MCP / Intent Graph (declarative protocol):

{
  "intent": "authenticate_user",
  "inputs": { "username": "bob", "password": "secret" },
  "steps": [
    { "tool": "find_user", "args": { "username": "{{username}}" } },
    { "tool": "verify_password", "args": { "password": "{{password}}" } },
    { "tool": "create_session" }
  ]
}

Every step is visible, testable, and even portable between languages, tools, or clouds.


Why This Matters in the LLM Era

  • Debuggability: Imperative code hides bugs in call stacks and hidden mutations. Protocol-driven flows (MCP) surface every step.
  • Testing: Want to test an LLM workflow? With MCP, you can mock or simulate each protocol step—no side effects, no mysterious state.
  • Maintenance: Need to add an audit log or tweak notifications? With protocols, you just add a node; with imperative code, you rewrite the universe.

When Imperative Is Useful

Sometimes you need to go low-level—tight loops, custom memory management, or raw system hooks. Fine. But for workflows, APIs, or anything with LLMs in the loop? Protocol-driven, declarative approaches win every time.


Cognitive Load and Team Scaling

Imperative code scales cognitive pain as your system grows. Protocol-driven code (intent graphs, MCP flows) reduces it, making workflows self-documenting and team-friendly.


Practical Tips for Going Protocol-Driven

  1. Start Small: Define your workflows as JSON, YAML, or intent graphs—before you write a single imperative handler.
  2. Embrace Immutability: Protocols work best when steps don’t mutate global state.
  3. Extract Pure Steps: Each tool/node should be pure and reusable—think microservices, but lighter.
  4. Adopt Standards: Use MCP, intent-kit, or other open standards to make your workflows portable and interoperable.

The Bottom Line

Imperative code isn’t just “old-school”—it’s a liability in the age of AI, automation, and protocol-driven systems like MCP.

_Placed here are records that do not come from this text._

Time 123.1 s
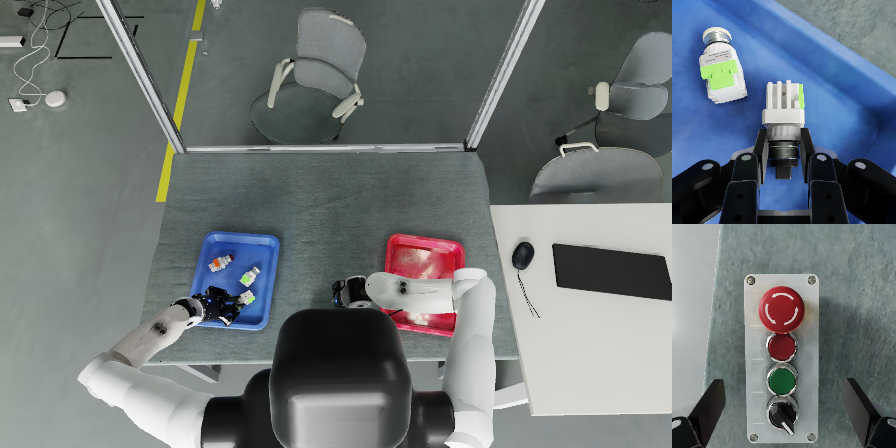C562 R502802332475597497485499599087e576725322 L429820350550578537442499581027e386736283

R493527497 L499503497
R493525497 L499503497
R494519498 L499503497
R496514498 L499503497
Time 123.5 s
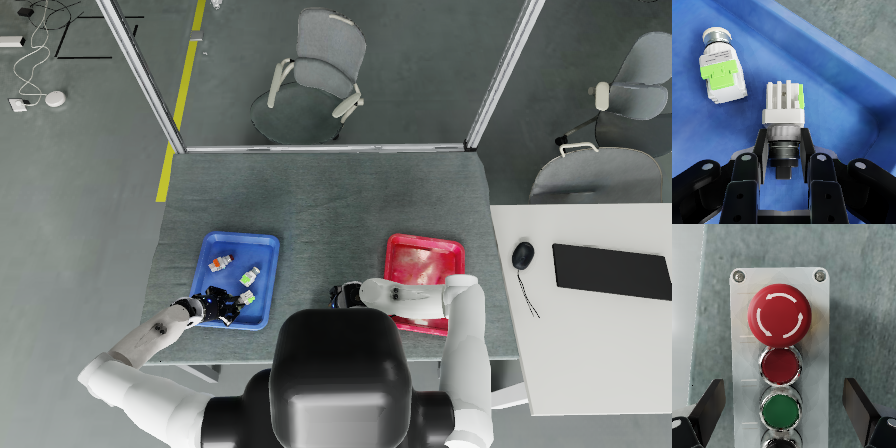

When I write anything these days, I ask: Can this be a protocol? Can this be modeled as an intent graph or MCP workflow? If yes, I go that route. The results: fewer bugs, easier scaling, and future-proofed automation.

What’s your take? Have you started building protocol-driven workflows yet?


Want to see how this works in practice? Check out my other posts on intent-kit and building expert LLM systems.


TL;DR:

The future is declarative, protocol-driven, and AI-native. If you’re still writing imperative code for your workflows, you’re fighting the tide.